Below are the major changes of the released versions and links to more detailed release notes.
Quick note: This is the very last release of the 0.4.6.x series which has been end of life (EOL) since August 1st, 2022. Do upgrade to the 0.4.7.x series as soon as possible.
Finally, we STRONGLY urge everyone to upgrade to our latest stable (0.4.7.9) if possible considering the importance of the fixes we are releasing today.
These releases have multiple minor fixes that were backported for 0.4.5.x and 0.4.6.x. The rest of the fixes aim at helping with the ongoing DDoS on the network mainly to reduce memory pressure on the relays and improve our DoS mitigation measures.
As for 0.4.7.x new stable release, the major bugfixes are explained below.
We’ve implemented RFC3742 (Limited Slow Start). In short, congestion control was overshooting the congestion window during slow start, particularly for onion service activity.
With this fix, we now update the congestion window more often during slow start, as well as dampen the exponential growth when the congestion window grows above a capping parameter. This should reduce the memory increases guard relays were seeing, as well as allow us to set lower queue limit to defend against ongoing DoS attacks.

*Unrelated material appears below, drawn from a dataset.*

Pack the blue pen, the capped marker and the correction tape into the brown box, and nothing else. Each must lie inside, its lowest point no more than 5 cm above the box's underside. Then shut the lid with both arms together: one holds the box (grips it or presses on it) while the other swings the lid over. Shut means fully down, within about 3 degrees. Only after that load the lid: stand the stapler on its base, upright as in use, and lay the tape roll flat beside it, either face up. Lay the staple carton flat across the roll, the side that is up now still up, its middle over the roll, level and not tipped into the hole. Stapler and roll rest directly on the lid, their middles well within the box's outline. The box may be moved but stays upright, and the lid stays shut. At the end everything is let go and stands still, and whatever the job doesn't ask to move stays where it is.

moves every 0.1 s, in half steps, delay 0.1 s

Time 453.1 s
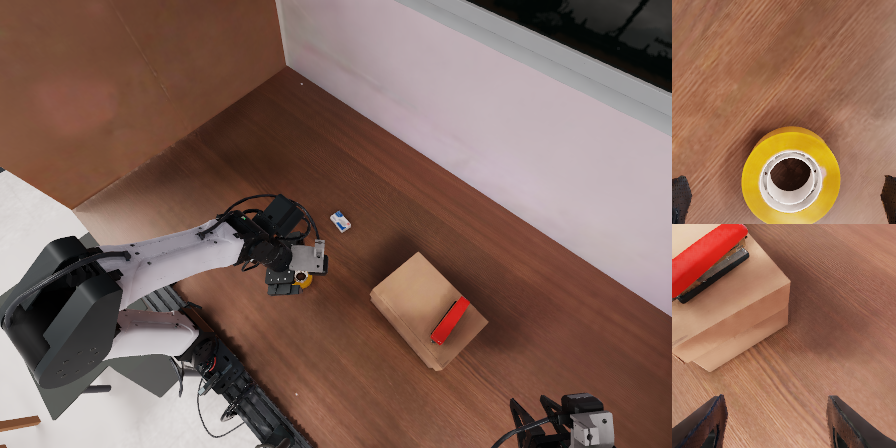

We’ve also made several major fixes in an attempt to limit memory pressure at relays. In that process, we’ve also eliminated a theoretical possible side-channel for extra safety. Please see the release notes for more details.
We’ve also added several
torrc options in order to help us tune the
Guard flag assignation algorithm. This is especially important in a situation where the network loses Guard relays due to ongoing large scale attacks. We now have knobs to help us tweak the algorithm depending on network conditions which our Network Health team is constantly monitoring.